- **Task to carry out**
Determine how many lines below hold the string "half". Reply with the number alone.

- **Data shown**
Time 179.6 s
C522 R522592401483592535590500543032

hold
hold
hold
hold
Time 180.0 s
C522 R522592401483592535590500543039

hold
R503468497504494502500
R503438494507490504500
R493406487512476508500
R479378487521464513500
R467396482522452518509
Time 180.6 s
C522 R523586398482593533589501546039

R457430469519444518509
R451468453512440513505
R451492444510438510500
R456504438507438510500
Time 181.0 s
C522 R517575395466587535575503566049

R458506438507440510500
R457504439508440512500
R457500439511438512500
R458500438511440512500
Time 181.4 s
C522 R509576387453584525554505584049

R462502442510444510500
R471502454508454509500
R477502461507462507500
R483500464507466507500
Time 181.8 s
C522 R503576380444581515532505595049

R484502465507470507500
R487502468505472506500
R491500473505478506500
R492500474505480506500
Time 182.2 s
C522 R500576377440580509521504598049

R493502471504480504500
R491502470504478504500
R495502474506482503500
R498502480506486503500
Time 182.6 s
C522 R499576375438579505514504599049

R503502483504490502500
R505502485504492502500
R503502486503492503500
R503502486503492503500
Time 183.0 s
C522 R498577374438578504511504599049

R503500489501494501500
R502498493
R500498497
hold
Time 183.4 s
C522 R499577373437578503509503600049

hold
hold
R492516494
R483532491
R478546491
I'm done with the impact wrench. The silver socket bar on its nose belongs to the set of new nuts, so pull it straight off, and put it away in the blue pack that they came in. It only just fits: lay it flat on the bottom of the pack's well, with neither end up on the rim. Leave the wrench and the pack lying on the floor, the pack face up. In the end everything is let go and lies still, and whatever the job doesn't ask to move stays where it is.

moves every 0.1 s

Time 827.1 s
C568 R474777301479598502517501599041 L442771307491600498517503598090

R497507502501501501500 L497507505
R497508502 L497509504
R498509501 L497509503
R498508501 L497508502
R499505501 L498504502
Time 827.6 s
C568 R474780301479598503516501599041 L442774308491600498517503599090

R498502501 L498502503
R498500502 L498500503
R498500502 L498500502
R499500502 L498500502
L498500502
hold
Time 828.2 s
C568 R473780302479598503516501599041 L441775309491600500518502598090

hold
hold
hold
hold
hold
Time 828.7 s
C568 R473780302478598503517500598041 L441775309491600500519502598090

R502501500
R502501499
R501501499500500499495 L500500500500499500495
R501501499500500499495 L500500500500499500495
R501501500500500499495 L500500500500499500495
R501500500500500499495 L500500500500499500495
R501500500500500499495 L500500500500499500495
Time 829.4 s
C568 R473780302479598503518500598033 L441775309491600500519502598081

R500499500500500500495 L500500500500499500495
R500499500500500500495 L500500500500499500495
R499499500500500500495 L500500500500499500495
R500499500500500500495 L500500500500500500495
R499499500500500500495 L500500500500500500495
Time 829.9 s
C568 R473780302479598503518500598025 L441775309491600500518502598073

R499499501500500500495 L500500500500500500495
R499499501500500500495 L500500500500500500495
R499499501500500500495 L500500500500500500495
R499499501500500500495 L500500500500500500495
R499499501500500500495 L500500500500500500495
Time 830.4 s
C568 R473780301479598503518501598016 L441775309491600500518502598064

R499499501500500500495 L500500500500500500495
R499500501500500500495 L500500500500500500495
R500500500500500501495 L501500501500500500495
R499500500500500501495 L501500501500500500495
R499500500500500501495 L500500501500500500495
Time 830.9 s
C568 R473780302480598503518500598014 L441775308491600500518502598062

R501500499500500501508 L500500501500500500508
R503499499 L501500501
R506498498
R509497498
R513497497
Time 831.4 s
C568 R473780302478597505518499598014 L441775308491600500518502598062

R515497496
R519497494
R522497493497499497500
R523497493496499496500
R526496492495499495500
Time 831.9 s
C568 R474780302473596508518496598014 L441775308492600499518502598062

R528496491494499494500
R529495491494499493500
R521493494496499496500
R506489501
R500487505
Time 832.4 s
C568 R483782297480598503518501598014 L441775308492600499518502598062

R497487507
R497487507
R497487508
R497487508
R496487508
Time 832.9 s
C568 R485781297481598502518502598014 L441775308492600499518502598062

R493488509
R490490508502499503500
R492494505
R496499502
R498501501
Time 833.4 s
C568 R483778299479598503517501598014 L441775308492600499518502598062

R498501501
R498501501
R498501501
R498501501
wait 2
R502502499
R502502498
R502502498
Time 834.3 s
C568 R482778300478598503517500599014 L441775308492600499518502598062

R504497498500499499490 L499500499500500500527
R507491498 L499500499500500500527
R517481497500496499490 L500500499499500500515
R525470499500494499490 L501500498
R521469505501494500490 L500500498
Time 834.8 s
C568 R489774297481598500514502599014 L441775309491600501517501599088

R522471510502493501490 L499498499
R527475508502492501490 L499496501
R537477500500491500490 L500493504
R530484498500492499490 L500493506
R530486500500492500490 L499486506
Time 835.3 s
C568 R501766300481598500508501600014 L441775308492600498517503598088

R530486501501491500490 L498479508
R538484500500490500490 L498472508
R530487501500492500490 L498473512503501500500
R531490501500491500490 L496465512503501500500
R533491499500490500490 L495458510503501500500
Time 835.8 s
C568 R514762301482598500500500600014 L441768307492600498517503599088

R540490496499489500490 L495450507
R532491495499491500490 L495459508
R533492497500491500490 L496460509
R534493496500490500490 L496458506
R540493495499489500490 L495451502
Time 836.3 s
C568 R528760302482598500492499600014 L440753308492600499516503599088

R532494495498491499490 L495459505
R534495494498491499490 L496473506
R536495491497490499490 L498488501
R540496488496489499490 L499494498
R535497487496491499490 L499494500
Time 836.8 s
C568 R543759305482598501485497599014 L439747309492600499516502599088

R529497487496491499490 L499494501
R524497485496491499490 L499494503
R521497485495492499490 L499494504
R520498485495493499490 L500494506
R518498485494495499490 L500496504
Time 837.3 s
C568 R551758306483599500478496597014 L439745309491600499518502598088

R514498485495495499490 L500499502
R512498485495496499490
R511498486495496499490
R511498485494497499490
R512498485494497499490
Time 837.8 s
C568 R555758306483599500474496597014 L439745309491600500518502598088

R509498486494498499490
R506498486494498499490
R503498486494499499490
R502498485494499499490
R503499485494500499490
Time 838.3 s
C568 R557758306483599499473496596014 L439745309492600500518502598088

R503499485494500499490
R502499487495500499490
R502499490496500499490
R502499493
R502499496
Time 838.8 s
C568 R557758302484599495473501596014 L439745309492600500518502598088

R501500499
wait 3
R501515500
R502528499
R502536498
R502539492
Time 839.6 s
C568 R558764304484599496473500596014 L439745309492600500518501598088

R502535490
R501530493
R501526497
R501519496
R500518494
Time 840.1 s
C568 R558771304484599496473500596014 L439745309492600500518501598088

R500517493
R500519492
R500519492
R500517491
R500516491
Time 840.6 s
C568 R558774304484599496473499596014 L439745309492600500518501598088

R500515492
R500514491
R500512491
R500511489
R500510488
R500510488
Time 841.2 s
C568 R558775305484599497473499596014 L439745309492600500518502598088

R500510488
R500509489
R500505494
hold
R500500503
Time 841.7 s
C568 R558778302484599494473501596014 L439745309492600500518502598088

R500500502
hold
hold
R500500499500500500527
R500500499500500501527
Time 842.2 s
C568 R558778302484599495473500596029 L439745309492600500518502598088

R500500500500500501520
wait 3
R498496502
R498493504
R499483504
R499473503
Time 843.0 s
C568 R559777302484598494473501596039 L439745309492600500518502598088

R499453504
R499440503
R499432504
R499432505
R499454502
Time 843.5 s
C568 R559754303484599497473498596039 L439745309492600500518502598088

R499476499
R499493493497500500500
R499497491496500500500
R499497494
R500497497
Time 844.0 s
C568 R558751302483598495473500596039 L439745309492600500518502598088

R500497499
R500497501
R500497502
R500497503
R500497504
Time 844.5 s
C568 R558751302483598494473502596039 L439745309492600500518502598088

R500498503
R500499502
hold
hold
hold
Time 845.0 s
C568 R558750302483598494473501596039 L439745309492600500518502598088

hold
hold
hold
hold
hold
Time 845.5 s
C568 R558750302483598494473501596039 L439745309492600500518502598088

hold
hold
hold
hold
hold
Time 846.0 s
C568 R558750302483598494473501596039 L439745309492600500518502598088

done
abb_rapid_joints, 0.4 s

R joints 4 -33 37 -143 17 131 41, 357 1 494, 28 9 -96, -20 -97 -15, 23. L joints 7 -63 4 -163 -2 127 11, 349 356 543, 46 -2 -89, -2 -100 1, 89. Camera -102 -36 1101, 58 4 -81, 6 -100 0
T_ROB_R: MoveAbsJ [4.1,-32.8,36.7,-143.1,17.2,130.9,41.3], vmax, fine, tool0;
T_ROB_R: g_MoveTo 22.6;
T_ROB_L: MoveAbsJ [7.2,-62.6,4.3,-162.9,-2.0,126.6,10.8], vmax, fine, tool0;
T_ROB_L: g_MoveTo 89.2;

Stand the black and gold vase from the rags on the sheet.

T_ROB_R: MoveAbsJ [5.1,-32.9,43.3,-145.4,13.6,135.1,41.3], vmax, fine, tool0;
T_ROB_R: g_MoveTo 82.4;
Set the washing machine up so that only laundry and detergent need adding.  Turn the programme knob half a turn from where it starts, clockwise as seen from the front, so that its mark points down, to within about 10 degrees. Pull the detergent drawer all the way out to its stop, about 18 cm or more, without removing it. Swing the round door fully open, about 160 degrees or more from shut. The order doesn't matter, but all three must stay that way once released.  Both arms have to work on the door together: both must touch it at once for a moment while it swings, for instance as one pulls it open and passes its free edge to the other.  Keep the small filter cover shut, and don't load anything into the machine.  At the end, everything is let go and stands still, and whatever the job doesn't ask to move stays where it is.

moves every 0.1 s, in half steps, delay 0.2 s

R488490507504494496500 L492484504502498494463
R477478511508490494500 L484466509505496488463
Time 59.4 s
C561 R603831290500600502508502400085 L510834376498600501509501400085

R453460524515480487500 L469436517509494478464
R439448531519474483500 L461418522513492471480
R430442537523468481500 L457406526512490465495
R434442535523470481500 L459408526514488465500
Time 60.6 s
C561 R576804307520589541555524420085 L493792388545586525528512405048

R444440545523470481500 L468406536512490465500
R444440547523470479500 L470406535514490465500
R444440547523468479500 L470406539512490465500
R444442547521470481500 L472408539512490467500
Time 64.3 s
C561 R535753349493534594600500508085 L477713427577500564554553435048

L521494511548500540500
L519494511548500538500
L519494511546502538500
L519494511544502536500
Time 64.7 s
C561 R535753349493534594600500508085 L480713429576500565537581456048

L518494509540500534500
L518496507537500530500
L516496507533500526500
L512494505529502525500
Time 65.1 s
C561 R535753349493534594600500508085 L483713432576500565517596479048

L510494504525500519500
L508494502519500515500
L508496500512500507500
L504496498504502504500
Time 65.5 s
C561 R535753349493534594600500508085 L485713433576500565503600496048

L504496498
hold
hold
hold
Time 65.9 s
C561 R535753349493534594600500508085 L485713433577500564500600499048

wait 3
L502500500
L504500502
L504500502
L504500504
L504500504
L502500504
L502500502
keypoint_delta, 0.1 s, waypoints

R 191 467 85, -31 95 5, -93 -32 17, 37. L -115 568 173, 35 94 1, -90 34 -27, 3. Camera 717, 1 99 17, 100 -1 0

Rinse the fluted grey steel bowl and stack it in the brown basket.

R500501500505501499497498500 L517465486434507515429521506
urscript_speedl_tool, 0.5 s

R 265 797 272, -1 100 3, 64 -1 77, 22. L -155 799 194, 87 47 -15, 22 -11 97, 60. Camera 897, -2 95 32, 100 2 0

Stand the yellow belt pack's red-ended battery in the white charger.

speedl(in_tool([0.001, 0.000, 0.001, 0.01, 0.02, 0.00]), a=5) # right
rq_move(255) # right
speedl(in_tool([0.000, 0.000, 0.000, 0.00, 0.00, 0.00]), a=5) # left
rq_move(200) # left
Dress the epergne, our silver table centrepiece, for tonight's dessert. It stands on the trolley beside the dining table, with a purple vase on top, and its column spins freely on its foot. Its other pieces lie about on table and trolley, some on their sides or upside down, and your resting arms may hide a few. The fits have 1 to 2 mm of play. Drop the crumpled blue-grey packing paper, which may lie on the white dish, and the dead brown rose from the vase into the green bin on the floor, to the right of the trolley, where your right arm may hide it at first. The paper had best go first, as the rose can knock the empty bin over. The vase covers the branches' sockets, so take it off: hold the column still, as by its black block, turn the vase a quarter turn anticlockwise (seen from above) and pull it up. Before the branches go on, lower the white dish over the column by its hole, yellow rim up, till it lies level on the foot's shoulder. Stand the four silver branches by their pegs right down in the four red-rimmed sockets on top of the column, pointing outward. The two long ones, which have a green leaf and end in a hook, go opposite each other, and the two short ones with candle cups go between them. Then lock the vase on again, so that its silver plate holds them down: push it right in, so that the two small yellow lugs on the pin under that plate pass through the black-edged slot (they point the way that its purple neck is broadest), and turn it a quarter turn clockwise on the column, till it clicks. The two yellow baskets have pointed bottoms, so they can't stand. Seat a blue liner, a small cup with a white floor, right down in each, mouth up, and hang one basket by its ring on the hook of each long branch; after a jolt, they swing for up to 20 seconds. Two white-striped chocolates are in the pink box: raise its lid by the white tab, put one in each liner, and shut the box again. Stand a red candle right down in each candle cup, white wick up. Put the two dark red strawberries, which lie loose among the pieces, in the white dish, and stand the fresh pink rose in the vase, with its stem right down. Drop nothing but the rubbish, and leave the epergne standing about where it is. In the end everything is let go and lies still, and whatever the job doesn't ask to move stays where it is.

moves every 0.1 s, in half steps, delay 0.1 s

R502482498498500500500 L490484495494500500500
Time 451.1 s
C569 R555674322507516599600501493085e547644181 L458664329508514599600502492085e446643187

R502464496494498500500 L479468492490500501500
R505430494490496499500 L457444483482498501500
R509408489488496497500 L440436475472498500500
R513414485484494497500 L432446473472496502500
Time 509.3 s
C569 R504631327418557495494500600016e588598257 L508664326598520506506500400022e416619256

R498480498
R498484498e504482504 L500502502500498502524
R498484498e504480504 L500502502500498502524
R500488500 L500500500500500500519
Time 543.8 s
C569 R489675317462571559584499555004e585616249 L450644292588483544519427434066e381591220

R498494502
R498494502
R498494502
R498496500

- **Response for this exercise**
3